RBC lysis is microstructure-dependent, whereas complement activation is insensitive to microstructural differences. (A) Schematic overview of RBC lysis and complement activation assays. (B,C) S induced the highest levels of red blood cell lysis and B the least; hemolysis levels were low across G1–G3. The pink coloration of supernatant provides a visual indicator of hemolysis extent. (D) Enzyme-linked immunosorbent assay (ELISA) measurements of SC5b-9 and C4d revealed that complement activation was comparable to unbound pDNA and independent of polymer microstructure. Created with Biorender.com.
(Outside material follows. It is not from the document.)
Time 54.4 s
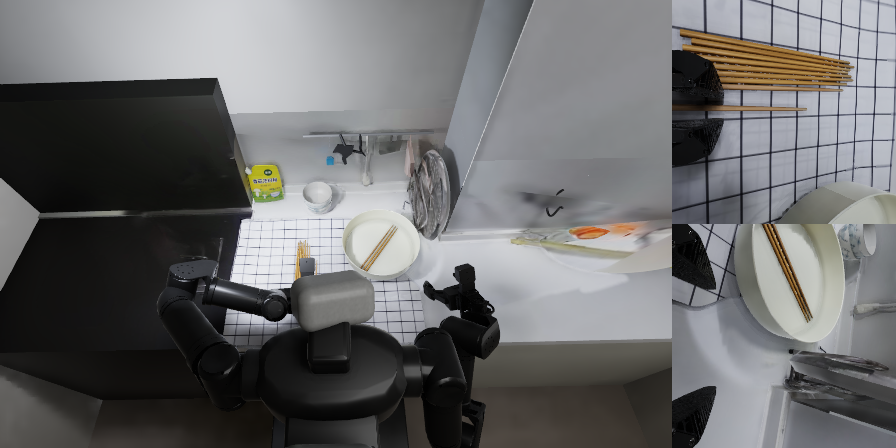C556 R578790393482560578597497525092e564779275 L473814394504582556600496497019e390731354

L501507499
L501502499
To correlate the polymer microstructure with polyplex-mediated complement activation, we performed SC5b-9 and C4d assays.⁹² SC5b-9 measures the formation of membrane attack complexes, while C4d estimates the activation of the classical and lectin-mediated pathways.^93–95 Complement activation was detectable in both SC5b-9 and C4d assays for unbound pDNA controls (Figure 7D). This agrees with prior observations on the inherent immunogenicity of pDNA and the tendency of C4d-binding proteins to associate with pDNA.^96,97 Complement activation was slightly lower in Lipofectamine 2000 than in JetPEI and our copolymers. Lipoplexes encapsulate pDNA in their interior compartments, where pDNA cannot interact with serum proteins, which may explain their lower complement activation. For SC5b-9, we initially anticipated that polyplexes formed at higher N/P ratios (where excess unbound polymers are abundant) will be more activating than those at lower N/P ratios (which contain fewer polymers). Our rationale for this was that free polymers might induce the formation of membrane attack complexes. However, microstructure-based differences in both SC5b-9 and C4d were insignificant, even when we repeated these assays with free polymers without added pDNA rather than polyplexes (Figure S15C). Neither the N/P ratio nor polymer microstructure proved influential in our complement activation studies. We concluded that polymer microstructural variations do not contribute substantially to complement activation.

CONCLUSIONS

In this work, we exploited microstructural differences across length-matched and compositionally identical statistical (S), block (B), and gradient copolymers (G1–G3) to augment the physical properties and transfection performance of polymer–pDNA complexes (polyplexes). Extensive physicochemical characterization revealed microstructure-dependent differences in pDNA complexation pathways, pDNA loading per polyplex, and interactions with serum proteins. We varied the spatial distribution of lipophilic cations (DIP) by tuning the monomer addition rate during semibatch RAFT polymerization to access copolymers with modulated gradient steepness. Through 1D NOESY and octanol–water parition coefficient (log P) measurements, we visualized differences in the spatial distribution of lipophilic cations in the block-like (G1) and the more statistical (G3) gradient copolymers. B and G1 loaded more pDNA per polyplex than S and G3, while maintaining similar radii of gyration, hydrodynamic radii, and morphology. B perturbed native pDNA conformations the least, while S and G1–G3 transformed the native B-type pDNA helical structures to C-type. ITC determined that B had the lowest K_d (0.7 μM), approximately 3–4× lower than the other microstructures, indicating that polymer–pDNA binding is strongest in B. K_d values were similar across the other four microstructures (≈ 2.5 μM), indicating minimal differences in binding strength between S and G1–G3. In serum-containing media, S and G3 exhibited severe aggregation, even at low N/P ratios. However, “blockier” gradient copolymers (G1 and G2) aggregated only at higher N/P ratios of 10. Like B, G1 loaded high amounts of pDNA per polyplex, avoided aggregation in serum-containing media, and was well-tolerated by red blood cells. Tailoring the spatial distribution of lipophilic cations in gradient copolymers is an effective strategy to traverse the Pareto frontier and navigate toxicity–efficiency trade-offs. G1 mediated higher transgene expression than the other two gradient copolymers without triggering a concomitant increase in cytotoxicity. In future work, we will employ continuous flow polymerization to further fine-tune the spatial arrangement of lipophilic cations and augment transfection performance in clinically relevant cellular targets.